The tax gap between Scotland and the rest of the UK continues to widen. Following the Finance Minister’s Scottish budget in December, the Higher Rate Tax threshold in Scotland is to remain frozen this year whilst this threshold will rise considerably for taxpayers in the rest of the UK
This means that from 6 April 2019 Scottish taxpayers will pay Higher Rate tax at 41% on income exceeding £43,430 per annum whilst UK taxpayers will pay 20% and will not become liable to UK Higher Rate tax of 40% until their income exceeds £50,000.
The impact on a Scottish resident taxpayer earning £50,000 will be an additional £1,500 of tax per annum than if they were resident in the rest of the UK.
Scottish Income Tax Rates and Bands
As of 6 April 2019, the income tax rates and thresholds will be as follows:
|Income (£)||Name||Rate (%)|
|£12,501** – 14,549||Starter||19|
|£14,500 – £24,944||Basic||20|
|£24,945 – £43,430||Intermediate||21|
|£43,431 – £150,000***||Higher||41|
*No tax is payable on income below the Standard UK Personal Allowance, which is set by the UK Government.
**Assumes individuals are in receipt of the Personal Allowance.
***Those earning more than £100,000 will see their Personal Allowance reduced by £1 for every £2 earned over £100,000.
The Starter and Basic Rate bands are subject to modest inflation-based increases with the Higher rate and Top rate bands remaining as they are.
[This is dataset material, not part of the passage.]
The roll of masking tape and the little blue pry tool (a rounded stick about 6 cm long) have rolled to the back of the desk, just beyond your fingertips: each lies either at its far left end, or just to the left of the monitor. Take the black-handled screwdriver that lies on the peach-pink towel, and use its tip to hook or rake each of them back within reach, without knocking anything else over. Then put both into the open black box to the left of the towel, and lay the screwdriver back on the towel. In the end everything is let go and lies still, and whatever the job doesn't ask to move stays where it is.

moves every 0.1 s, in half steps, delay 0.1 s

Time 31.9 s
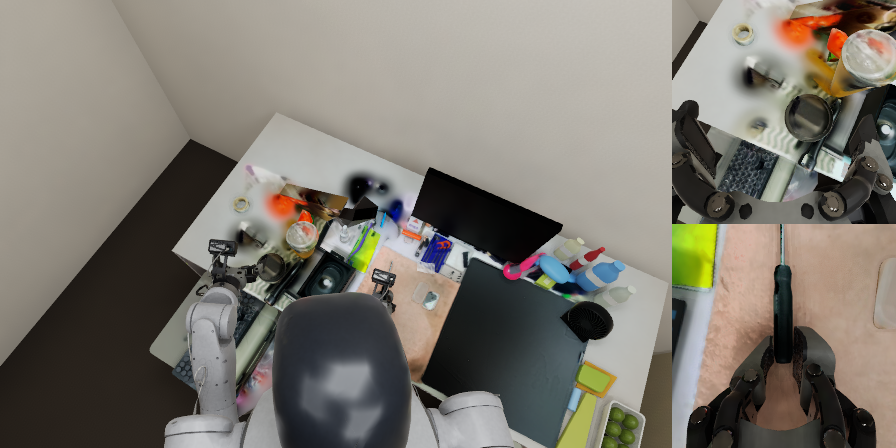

The rates of tax are unchanged.
National Insurance also to increase
From 6th April, Scottish taxpayers will also see their liability to pay National Insurance (“NI”) increase. NI is still set by and paid to the UK Government, and whilst the primary rate for employees remains unchanged at 12%, this will now be payable on earnings up to £50,000 per annum because the upper threshold is aligned to the UK Higher Rate tax threshold.
As a consequence, the combined rate of Tax and NI in Scotland on earnings between £43,430 and £50,000 will be 53% compared to 32% for the rest of the UK!